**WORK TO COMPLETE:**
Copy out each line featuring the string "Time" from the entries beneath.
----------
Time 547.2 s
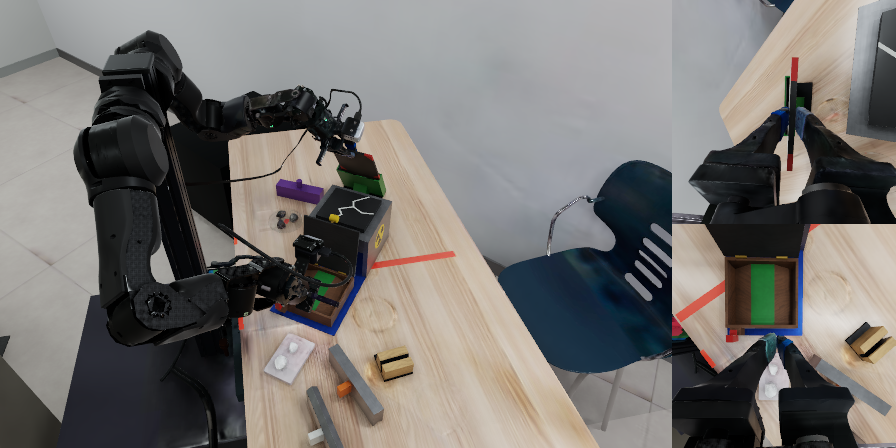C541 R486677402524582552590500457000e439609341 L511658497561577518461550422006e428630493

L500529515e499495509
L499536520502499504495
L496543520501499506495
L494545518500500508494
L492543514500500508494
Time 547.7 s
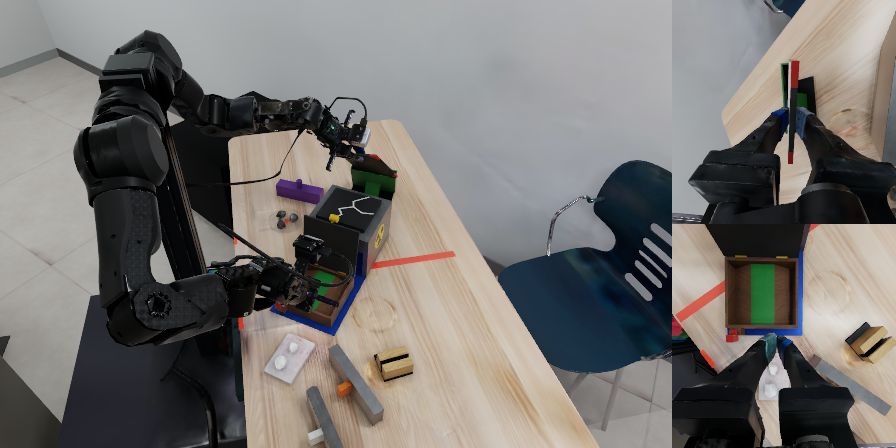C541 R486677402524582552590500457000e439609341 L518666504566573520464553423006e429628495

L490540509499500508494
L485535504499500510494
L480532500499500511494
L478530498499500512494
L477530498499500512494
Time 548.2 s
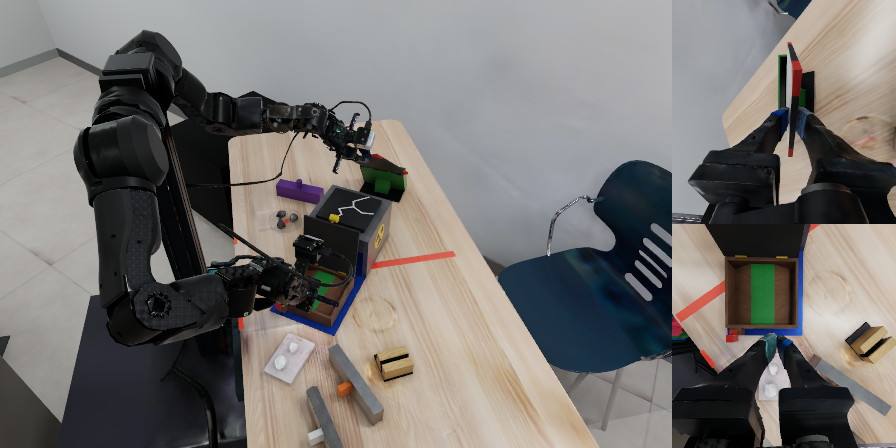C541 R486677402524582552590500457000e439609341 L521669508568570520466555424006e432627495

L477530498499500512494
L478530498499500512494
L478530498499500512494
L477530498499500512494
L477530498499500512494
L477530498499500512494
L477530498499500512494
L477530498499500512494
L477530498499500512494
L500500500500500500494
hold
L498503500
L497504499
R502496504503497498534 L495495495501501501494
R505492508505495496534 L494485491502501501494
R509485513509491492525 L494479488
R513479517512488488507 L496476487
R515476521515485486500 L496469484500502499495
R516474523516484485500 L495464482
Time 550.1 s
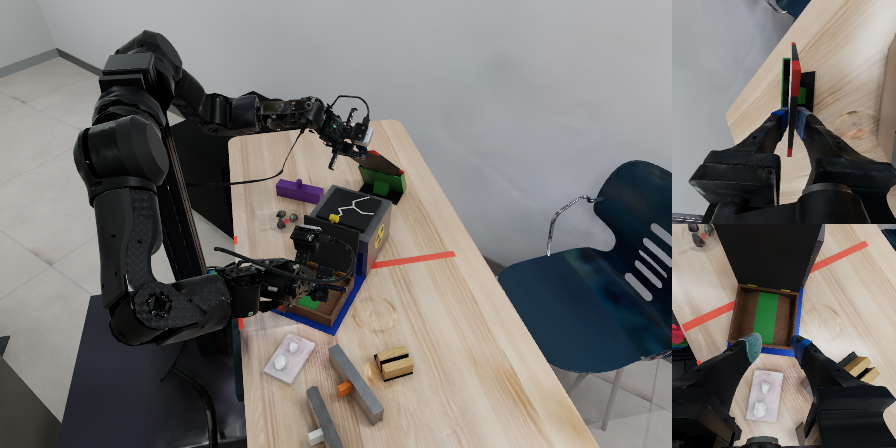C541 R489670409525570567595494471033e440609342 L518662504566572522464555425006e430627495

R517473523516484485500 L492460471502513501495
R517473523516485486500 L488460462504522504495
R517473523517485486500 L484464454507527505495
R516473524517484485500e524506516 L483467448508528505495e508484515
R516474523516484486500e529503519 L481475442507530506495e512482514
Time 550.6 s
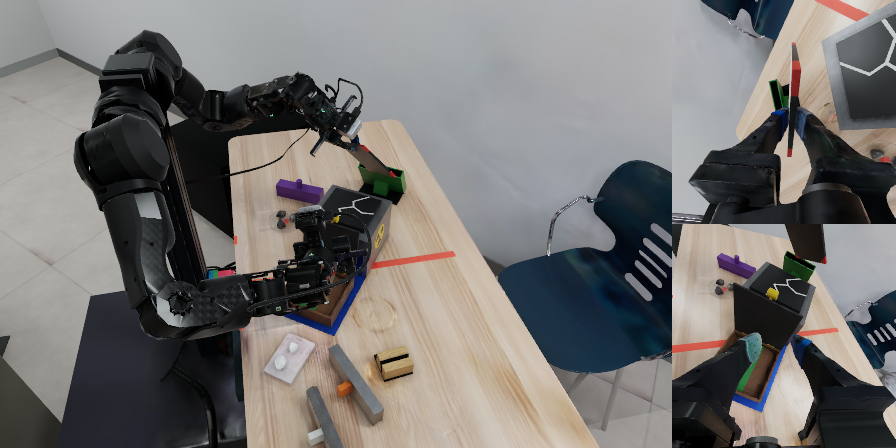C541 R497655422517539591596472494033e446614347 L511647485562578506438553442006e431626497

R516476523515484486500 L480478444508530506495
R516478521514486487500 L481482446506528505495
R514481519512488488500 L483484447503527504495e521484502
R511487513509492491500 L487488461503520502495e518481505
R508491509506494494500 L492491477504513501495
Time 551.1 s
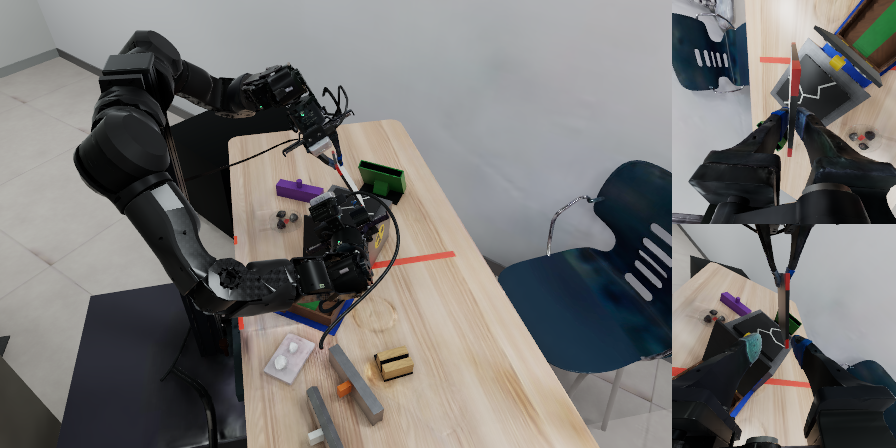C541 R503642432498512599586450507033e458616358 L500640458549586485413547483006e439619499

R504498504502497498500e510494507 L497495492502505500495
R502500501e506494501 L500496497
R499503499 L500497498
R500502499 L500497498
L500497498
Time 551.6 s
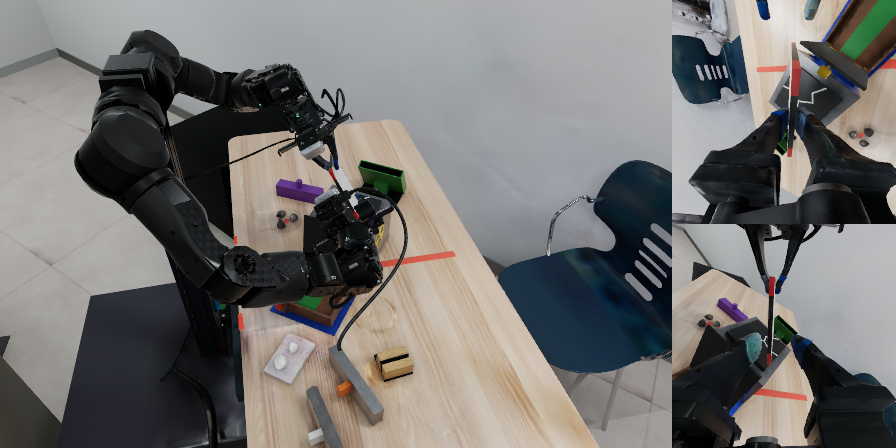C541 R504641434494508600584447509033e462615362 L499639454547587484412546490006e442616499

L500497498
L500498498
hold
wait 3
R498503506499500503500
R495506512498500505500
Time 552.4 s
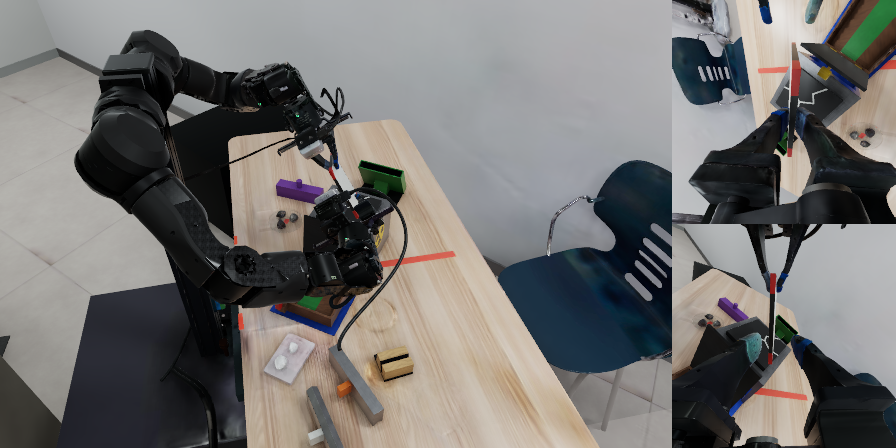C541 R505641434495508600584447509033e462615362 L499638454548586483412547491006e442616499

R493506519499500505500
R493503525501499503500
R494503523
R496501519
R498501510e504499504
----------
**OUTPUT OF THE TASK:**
Time 547.2 s
Time 547.7 s
Time 548.2 s
Time 550.1 s
Time 550.6 s
Time 551.1 s
Time 551.6 s
Time 552.4 s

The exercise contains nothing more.